Она так поджала губы, что рот исчез средь морщин, и принялась бродить туда-сюда, стучать горшками да сковородками и бросать на него колючие взгляды, но я такое уже видал. Мы ж все равно тут внутри, правда ведь? Уже кое-что!

— О, игра в угадайку! — восхищенно воскликнул Гриннан. — У вас, должно быть, чудное имя, исполненное силы. Я уверен. Бридда, быть может, или Герт. Или что-то огненное и страстное, как Роззавита, а?

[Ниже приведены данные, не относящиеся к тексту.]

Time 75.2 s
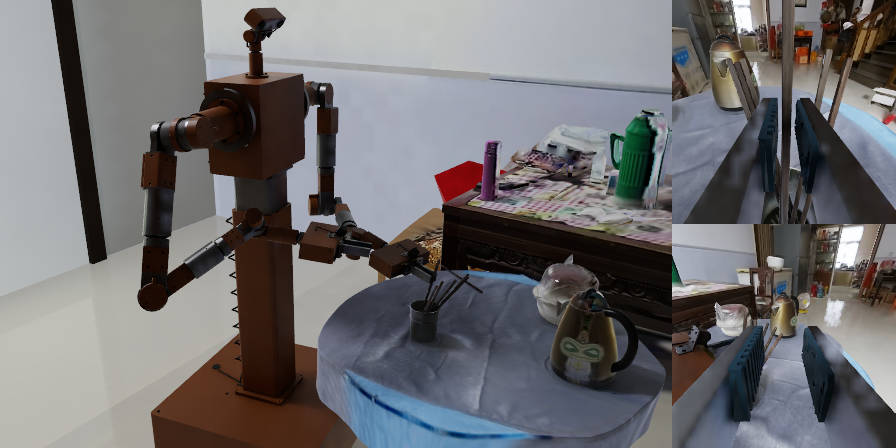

Он еще чуток пытался играть с ней. На крайний случай у него настой был. Этот настой на мне сработал, когда не сработало ничто другое, когда я готов был сбежать куда-нибудь в городскую чащобу, где смог бы скрыться: вроде того места, где фермерша, брови нахмурив, прогнала Гриннана метлой. Настой успокаивал и клонил в сон, он заставил поддаться на уговоры старого пройдохи, а на следующий день прогнал мысли, от которых голова болела с тех пор, как я покорился ласкам и вздохам Гриннана.

* * *

— Как твой это обычно проделывает? — злобно спросил рыжеволосый Гнусов пацаненок. — Я слышал, что он называет тебя Ганна, будто девчонку, будто ты жена ему. Он и берет тебя, как девчонку, лицом к лицу, с поцелуйчиками? А твои причиндалы он любит? Маленькие такие, что и не видно их, будто вовсе нет, так их стиснуло и прижало!

— Гриннан зовет меня Ганни, потому что Ганни и есть мое имя. Ганзель.

— Он зовет тебя девчоночьим именем из-за длинных светлых волос? — вторил ему черный мальчишка, мальчишка с черной кожей: от рождения черной, не от хвори.

И волосы эти они начали трепать и тянуть за них, а потом навалились, прижали меня и почикали все острым Гнусовым ножом. Когда Гриннан увидел, что со мной вышло, то побледнел, но я крепко уверен, что он пытался как-то договориться с Гнусом, чтобы обменять меня на рыжего (с кожей, как молоко, как молоко с конопушками, сказал он). Так что единственное, что изменилось, — он не приходил ко мне несколько ночей, пока волосы не отросли, пока от меня не перестало нести унижением.